9. Alias-prediction sub-study

This sub-study represents a different task and a deliberately brutal benchmark. Its low absolute numbers are not comparable to the 91 percent polish figure. The task is to take a user’s custom word (a name, company, or jargon term) and predict how speech-to-text is likely to mis-transcribe it, so the app can auto-correct it later. This studies the homophone and mishearing failure class directly.

The baseline method used a single model call doing classification and generation together with a rigid structured output. The baseline yielded about 11 percent pass, about 20 percent degeneration (non-empty garbage), about 54 percent category accuracy, and about 0.6 seconds median latency.

The two-stage method uses a deterministic classifier to decide the term’s shape first. Obvious shapes like acronyms and domains are resolved in plain code without the model. The model is asked for plain text instead of a rigid schema, and a small pool of generations is deduplicated. This method yielded about 30 percent pass, about 6 percent degeneration, about 81 percent category accuracy, and about 1.4 seconds median latency. The pass rate roughly tripled and degeneration fell by about two thirds, at a latency cost.

Table 4: Ablations and negative results (alias prediction)

Intervention	Measured Effect
Stronger imperative language (“you MUST”)	Gained one case overall but hurt person-name category and roughly doubled latency.
Leaner prompt	Dropped below baseline (the small model needs worked examples).
Phonetic pre-spelling	Backfired (the model echoed the hint).
Four-call pooling	Regressed brand precision (three was the better point).
Greedy decoding	Helped acronyms but hurt every other category.

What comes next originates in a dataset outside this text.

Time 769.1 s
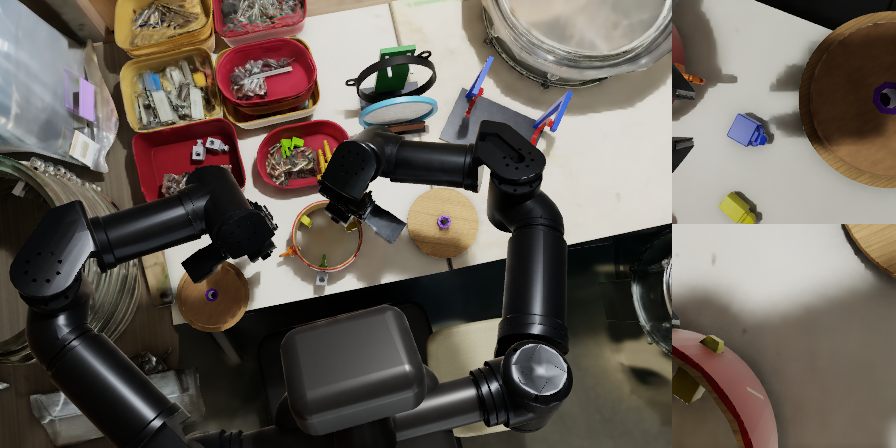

A hard limit remains. Short all-caps acronyms top out around 15 to 20 percent regardless of method because the model mode-collapses on them. This is not promptable-around. The largest single gain came from moving classification into a separate deterministic step, not from any prompt change. This provides further evidence for the thesis that structural engineering is required for small models.

10. Reliability architecture

We use a reliability pattern that separates the critical path from optional enhancement. The critical path includes capture, transcription, and text insertion. It is engineered to always deliver text to the user. Optional stages, including polish and custom-word prediction, run with strict timeouts and graceful fallback. A deterministic output filter detects degenerate or refused model output and falls back to the raw transcription. Consequently, a failed optional stage cannot break the critical path.

11. Limitations

This is an internal, judge-scored, English-centric benchmark. The pass rates are a stress-test signal, not a measure of everyday end-user quality. The benchmark relies on an LLM-as-judge protocol rather than human raters. Furthermore, the on-device model still lags significantly in multilingual polish, revision handling, and homophone correction.

12. Future work

The mapped gaps in language preservation, revision handling, and homophones are the priority research targets. A learned detector that more precisely identifies when the on-device model has refused or mangled its output is in development. It is not yet shipped, and this report does not claim it as deployed. The system already performs deterministic, non-model text editing before the model runs. The direction is to extend this deterministic layer to more mechanical edits (capitalization, additional filler, light grammar), reserving the model budget for edits that need judgment.

Postscript: from this research to EG-1

Since this study, we shipped EG-1, our own on-device model tuned specifically for dictation polishing. It runs locally on Apple Silicon inside the same deterministic and reliability layers described here, and ships as a free, optional download in EnviousWispr. It is the production continuation of the work reported here.